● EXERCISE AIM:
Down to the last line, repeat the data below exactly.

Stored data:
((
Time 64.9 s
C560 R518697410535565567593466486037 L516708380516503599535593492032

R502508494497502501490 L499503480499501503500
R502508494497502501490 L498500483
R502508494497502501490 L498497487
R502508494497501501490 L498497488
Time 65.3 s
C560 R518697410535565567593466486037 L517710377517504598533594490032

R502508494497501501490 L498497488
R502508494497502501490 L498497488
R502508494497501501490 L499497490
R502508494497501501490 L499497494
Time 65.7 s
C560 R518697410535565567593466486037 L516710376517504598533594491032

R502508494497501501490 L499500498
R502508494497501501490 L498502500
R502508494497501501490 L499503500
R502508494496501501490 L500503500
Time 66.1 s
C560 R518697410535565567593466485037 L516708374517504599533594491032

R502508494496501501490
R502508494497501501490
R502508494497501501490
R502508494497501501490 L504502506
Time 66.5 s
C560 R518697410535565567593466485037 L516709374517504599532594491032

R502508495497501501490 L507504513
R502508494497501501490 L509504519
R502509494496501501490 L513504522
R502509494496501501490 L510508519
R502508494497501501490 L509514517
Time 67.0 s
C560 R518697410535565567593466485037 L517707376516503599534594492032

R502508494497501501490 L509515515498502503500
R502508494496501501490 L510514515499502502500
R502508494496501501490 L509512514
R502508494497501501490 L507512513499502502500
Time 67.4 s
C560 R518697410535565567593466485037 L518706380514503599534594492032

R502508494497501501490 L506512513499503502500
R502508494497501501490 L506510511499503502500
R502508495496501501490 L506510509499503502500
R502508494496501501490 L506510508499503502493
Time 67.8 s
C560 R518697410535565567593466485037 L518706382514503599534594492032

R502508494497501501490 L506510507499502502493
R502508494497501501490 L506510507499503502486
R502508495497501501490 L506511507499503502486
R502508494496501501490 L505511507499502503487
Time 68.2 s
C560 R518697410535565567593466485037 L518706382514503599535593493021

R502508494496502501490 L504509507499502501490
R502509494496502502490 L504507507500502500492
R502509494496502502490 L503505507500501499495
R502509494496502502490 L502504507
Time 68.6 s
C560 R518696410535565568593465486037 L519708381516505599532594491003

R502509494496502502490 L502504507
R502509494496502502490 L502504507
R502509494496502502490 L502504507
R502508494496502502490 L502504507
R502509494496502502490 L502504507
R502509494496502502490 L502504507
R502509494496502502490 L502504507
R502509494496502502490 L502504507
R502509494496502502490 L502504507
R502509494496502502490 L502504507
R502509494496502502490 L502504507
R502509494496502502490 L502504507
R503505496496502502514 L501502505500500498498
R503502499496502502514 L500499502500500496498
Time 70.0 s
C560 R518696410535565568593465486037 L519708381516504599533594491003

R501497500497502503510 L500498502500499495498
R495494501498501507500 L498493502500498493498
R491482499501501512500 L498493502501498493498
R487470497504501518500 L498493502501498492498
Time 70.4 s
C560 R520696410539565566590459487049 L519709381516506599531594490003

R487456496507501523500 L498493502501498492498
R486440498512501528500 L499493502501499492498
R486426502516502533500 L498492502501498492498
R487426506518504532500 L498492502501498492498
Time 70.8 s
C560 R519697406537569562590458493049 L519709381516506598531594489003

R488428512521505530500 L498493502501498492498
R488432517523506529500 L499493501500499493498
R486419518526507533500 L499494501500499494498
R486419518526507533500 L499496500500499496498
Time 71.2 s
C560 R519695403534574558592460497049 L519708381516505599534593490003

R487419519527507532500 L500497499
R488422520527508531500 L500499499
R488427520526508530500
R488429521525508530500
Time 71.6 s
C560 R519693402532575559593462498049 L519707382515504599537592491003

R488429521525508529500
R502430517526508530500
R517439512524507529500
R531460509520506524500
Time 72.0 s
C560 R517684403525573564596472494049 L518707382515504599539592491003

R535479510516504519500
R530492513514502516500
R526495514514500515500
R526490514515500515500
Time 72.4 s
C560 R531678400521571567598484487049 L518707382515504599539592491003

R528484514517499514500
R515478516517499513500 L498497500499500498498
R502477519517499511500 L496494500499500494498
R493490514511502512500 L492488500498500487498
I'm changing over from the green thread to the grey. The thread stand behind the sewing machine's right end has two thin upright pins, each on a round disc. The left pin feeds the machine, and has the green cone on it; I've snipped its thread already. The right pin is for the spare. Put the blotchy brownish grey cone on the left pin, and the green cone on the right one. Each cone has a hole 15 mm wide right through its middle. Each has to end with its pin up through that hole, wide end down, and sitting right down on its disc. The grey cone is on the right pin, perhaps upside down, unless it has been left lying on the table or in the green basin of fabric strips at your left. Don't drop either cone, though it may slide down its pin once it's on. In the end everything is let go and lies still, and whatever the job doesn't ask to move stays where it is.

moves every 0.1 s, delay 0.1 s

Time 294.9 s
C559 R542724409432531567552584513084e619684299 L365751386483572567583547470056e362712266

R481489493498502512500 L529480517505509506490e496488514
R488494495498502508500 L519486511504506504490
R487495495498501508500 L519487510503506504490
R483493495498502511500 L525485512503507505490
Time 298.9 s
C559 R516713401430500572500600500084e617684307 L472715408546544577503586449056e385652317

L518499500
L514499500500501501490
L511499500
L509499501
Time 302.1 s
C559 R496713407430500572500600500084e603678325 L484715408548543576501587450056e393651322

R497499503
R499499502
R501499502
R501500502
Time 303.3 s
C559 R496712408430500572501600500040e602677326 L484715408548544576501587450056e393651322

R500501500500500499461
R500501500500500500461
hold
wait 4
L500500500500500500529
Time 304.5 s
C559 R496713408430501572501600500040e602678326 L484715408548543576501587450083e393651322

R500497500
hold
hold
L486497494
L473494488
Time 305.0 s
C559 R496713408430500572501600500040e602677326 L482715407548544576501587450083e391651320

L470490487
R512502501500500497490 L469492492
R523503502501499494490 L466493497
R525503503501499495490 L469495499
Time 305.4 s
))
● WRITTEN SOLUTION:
Time 64.9 s
C560 R518697410535565567593466486037 L516708380516503599535593492032

R502508494497502501490 L499503480499501503500
R502508494497502501490 L498500483
R502508494497502501490 L498497487
R502508494497501501490 L498497488
Time 65.3 s
C560 R518697410535565567593466486037 L517710377517504598533594490032

R502508494497501501490 L498497488
R502508494497502501490 L498497488
R502508494497501501490 L499497490
R502508494497501501490 L499497494
Time 65.7 s
C560 R518697410535565567593466486037 L516710376517504598533594491032

R502508494497501501490 L499500498
R502508494497501501490 L498502500
R502508494497501501490 L499503500
R502508494496501501490 L500503500
Time 66.1 s
C560 R518697410535565567593466485037 L516708374517504599533594491032

R502508494496501501490
R502508494497501501490
R502508494497501501490
R502508494497501501490 L504502506
Time 66.5 s
C560 R518697410535565567593466485037 L516709374517504599532594491032

R502508495497501501490 L507504513
R502508494497501501490 L509504519
R502509494496501501490 L513504522
R502509494496501501490 L510508519
R502508494497501501490 L509514517
Time 67.0 s
C560 R518697410535565567593466485037 L517707376516503599534594492032

R502508494497501501490 L509515515498502503500
R502508494496501501490 L510514515499502502500
R502508494496501501490 L509512514
R502508494497501501490 L507512513499502502500
Time 67.4 s
C560 R518697410535565567593466485037 L518706380514503599534594492032

R502508494497501501490 L506512513499503502500
R502508494497501501490 L506510511499503502500
R502508495496501501490 L506510509499503502500
R502508494496501501490 L506510508499503502493
Time 67.8 s
C560 R518697410535565567593466485037 L518706382514503599534594492032

R502508494497501501490 L506510507499502502493
R502508494497501501490 L506510507499503502486
R502508495497501501490 L506511507499503502486
R502508494496501501490 L505511507499502503487
Time 68.2 s
C560 R518697410535565567593466485037 L518706382514503599535593493021

R502508494496502501490 L504509507499502501490
R502509494496502502490 L504507507500502500492
R502509494496502502490 L503505507500501499495
R502509494496502502490 L502504507
Time 68.6 s
C560 R518696410535565568593465486037 L519708381516505599532594491003

R502509494496502502490 L502504507
R502509494496502502490 L502504507
R502509494496502502490 L502504507
R502508494496502502490 L502504507
R502509494496502502490 L502504507
R502509494496502502490 L502504507
R502509494496502502490 L502504507
R502509494496502502490 L502504507
R502509494496502502490 L502504507
R502509494496502502490 L502504507
R502509494496502502490 L502504507
R502509494496502502490 L502504507
R503505496496502502514 L501502505500500498498
R503502499496502502514 L500499502500500496498
Time 70.0 s
C560 R518696410535565568593465486037 L519708381516504599533594491003

R501497500497502503510 L500498502500499495498
R495494501498501507500 L498493502500498493498
R491482499501501512500 L498493502501498493498
R487470497504501518500 L498493502501498492498
Time 70.4 s
C560 R520696410539565566590459487049 L519709381516506599531594490003

R487456496507501523500 L498493502501498492498
R486440498512501528500 L499493502501499492498
R486426502516502533500 L498492502501498492498
R487426506518504532500 L498492502501498492498
Time 70.8 s
C560 R519697406537569562590458493049 L519709381516506598531594489003

R488428512521505530500 L498493502501498492498
R488432517523506529500 L499493501500499493498
R486419518526507533500 L499494501500499494498
R486419518526507533500 L499496500500499496498
Time 71.2 s
C560 R519695403534574558592460497049 L519708381516505599534593490003

R487419519527507532500 L500497499
R488422520527508531500 L500499499
R488427520526508530500
R488429521525508530500
Time 71.6 s
C560 R519693402532575559593462498049 L519707382515504599537592491003

R488429521525508529500
R502430517526508530500
R517439512524507529500
R531460509520506524500
Time 72.0 s
C560 R517684403525573564596472494049 L518707382515504599539592491003

R535479510516504519500
R530492513514502516500
R526495514514500515500
R526490514515500515500
Time 72.4 s
C560 R531678400521571567598484487049 L518707382515504599539592491003

R528484514517499514500
R515478516517499513500 L498497500499500498498
R502477519517499511500 L496494500499500494498
R493490514511502512500 L492488500498500487498
I'm changing over from the green thread to the grey. The thread stand behind the sewing machine's right end has two thin upright pins, each on a round disc. The left pin feeds the machine, and has the green cone on it; I've snipped its thread already. The right pin is for the spare. Put the blotchy brownish grey cone on the left pin, and the green cone on the right one. Each cone has a hole 15 mm wide right through its middle. Each has to end with its pin up through that hole, wide end down, and sitting right down on its disc. The grey cone is on the right pin, perhaps upside down, unless it has been left lying on the table or in the green basin of fabric strips at your left. Don't drop either cone, though it may slide down its pin once it's on. In the end everything is let go and lies still, and whatever the job doesn't ask to move stays where it is.

moves every 0.1 s, delay 0.1 s

Time 294.9 s
C559 R542724409432531567552584513084e619684299 L365751386483572567583547470056e362712266

R481489493498502512500 L529480517505509506490e496488514
R488494495498502508500 L519486511504506504490
R487495495498501508500 L519487510503506504490
R483493495498502511500 L525485512503507505490
Time 298.9 s
C559 R516713401430500572500600500084e617684307 L472715408546544577503586449056e385652317

L518499500
L514499500500501501490
L511499500
L509499501
Time 302.1 s
C559 R496713407430500572500600500084e603678325 L484715408548543576501587450056e393651322

R497499503
R499499502
R501499502
R501500502
Time 303.3 s
C559 R496712408430500572501600500040e602677326 L484715408548544576501587450056e393651322

R500501500500500499461
R500501500500500500461
hold
wait 4
L500500500500500500529
Time 304.5 s
C559 R496713408430501572501600500040e602678326 L484715408548543576501587450083e393651322

R500497500
hold
hold
L486497494
L473494488
Time 305.0 s
C559 R496713408430500572501600500040e602677326 L482715407548544576501587450083e391651320

L470490487
R512502501500500497490 L469492492
R523503502501499494490 L466493497
R525503503501499495490 L469495499
Time 305.4 s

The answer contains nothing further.